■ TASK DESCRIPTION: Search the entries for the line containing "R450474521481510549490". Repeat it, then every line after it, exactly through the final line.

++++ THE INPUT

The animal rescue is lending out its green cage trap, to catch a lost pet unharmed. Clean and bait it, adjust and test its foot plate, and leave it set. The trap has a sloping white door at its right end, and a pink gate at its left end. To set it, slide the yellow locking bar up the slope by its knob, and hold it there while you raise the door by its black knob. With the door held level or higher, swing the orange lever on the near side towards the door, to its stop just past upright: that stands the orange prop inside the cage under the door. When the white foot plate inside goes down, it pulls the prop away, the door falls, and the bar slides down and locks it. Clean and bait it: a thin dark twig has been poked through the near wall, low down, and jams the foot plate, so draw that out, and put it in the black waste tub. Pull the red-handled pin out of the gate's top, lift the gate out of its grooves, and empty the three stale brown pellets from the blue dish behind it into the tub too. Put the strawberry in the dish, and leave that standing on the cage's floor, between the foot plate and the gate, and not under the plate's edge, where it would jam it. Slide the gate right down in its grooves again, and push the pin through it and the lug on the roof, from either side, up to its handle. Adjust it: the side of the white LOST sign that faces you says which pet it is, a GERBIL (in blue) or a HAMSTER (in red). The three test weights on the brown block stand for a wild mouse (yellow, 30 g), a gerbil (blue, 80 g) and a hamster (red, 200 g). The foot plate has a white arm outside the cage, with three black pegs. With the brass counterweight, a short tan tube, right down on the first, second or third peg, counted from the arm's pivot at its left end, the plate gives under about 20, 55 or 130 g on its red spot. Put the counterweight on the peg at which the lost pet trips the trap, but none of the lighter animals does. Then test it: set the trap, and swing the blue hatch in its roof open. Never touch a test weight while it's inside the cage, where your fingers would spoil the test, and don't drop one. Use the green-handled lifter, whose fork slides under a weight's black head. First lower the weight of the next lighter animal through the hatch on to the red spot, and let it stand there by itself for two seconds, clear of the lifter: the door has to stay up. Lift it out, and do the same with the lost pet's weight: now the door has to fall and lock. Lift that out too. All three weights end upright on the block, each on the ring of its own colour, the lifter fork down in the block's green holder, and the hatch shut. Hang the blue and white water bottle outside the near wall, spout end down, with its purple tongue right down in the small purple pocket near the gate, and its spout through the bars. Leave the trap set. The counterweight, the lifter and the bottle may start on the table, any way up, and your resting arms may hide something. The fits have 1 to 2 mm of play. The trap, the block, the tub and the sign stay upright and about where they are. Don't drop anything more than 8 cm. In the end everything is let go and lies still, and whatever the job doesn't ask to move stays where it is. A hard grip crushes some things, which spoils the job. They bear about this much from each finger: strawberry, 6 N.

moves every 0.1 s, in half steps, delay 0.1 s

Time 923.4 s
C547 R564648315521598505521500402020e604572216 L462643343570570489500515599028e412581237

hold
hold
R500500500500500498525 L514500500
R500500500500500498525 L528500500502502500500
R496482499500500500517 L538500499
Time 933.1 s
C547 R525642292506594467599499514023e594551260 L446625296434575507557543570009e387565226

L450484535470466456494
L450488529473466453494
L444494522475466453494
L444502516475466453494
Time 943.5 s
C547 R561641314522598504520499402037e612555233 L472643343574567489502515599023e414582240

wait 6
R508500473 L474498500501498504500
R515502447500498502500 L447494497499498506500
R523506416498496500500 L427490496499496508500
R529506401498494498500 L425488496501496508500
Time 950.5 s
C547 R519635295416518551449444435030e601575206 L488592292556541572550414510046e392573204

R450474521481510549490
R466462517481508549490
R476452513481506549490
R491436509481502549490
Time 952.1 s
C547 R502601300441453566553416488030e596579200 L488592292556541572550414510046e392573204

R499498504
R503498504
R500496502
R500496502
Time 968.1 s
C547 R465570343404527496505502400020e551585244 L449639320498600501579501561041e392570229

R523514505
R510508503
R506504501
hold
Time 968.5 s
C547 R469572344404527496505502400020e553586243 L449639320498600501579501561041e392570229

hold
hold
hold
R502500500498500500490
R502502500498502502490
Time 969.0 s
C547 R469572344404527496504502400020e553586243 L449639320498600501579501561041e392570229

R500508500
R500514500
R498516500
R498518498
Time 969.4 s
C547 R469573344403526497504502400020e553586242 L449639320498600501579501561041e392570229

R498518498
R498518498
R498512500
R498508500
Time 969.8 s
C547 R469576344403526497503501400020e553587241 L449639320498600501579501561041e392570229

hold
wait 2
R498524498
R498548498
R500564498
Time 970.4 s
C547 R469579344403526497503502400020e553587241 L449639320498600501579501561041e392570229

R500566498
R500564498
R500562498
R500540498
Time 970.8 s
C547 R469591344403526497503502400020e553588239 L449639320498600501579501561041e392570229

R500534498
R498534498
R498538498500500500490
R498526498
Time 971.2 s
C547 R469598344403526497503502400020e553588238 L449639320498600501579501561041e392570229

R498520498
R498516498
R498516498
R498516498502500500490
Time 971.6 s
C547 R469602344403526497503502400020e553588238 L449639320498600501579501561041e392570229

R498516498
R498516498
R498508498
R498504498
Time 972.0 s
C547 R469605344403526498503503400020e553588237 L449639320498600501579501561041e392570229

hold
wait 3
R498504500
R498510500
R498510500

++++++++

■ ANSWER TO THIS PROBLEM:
R450474521481510549490
R466462517481508549490
R476452513481506549490
R491436509481502549490
Time 952.1 s
C547 R502601300441453566553416488030e596579200 L488592292556541572550414510046e392573204

R499498504
R503498504
R500496502
R500496502
Time 968.1 s
C547 R465570343404527496505502400020e551585244 L449639320498600501579501561041e392570229

R523514505
R510508503
R506504501
hold
Time 968.5 s
C547 R469572344404527496505502400020e553586243 L449639320498600501579501561041e392570229

hold
hold
hold
R502500500498500500490
R502502500498502502490
Time 969.0 s
C547 R469572344404527496504502400020e553586243 L449639320498600501579501561041e392570229

R500508500
R500514500
R498516500
R498518498
Time 969.4 s
C547 R469573344403526497504502400020e553586242 L449639320498600501579501561041e392570229

R498518498
R498518498
R498512500
R498508500
Time 969.8 s
C547 R469576344403526497503501400020e553587241 L449639320498600501579501561041e392570229

hold
wait 2
R498524498
R498548498
R500564498
Time 970.4 s
C547 R469579344403526497503502400020e553587241 L449639320498600501579501561041e392570229

R500566498
R500564498
R500562498
R500540498
Time 970.8 s
C547 R469591344403526497503502400020e553588239 L449639320498600501579501561041e392570229

R500534498
R498534498
R498538498500500500490
R498526498
Time 971.2 s
C547 R469598344403526497503502400020e553588238 L449639320498600501579501561041e392570229

R498520498
R498516498
R498516498
R498516498502500500490
Time 971.6 s
C547 R469602344403526497503502400020e553588238 L449639320498600501579501561041e392570229

R498516498
R498516498
R498508498
R498504498
Time 972.0 s
C547 R469605344403526498503503400020e553588237 L449639320498600501579501561041e392570229

hold
wait 3
R498504500
R498510500
R498510500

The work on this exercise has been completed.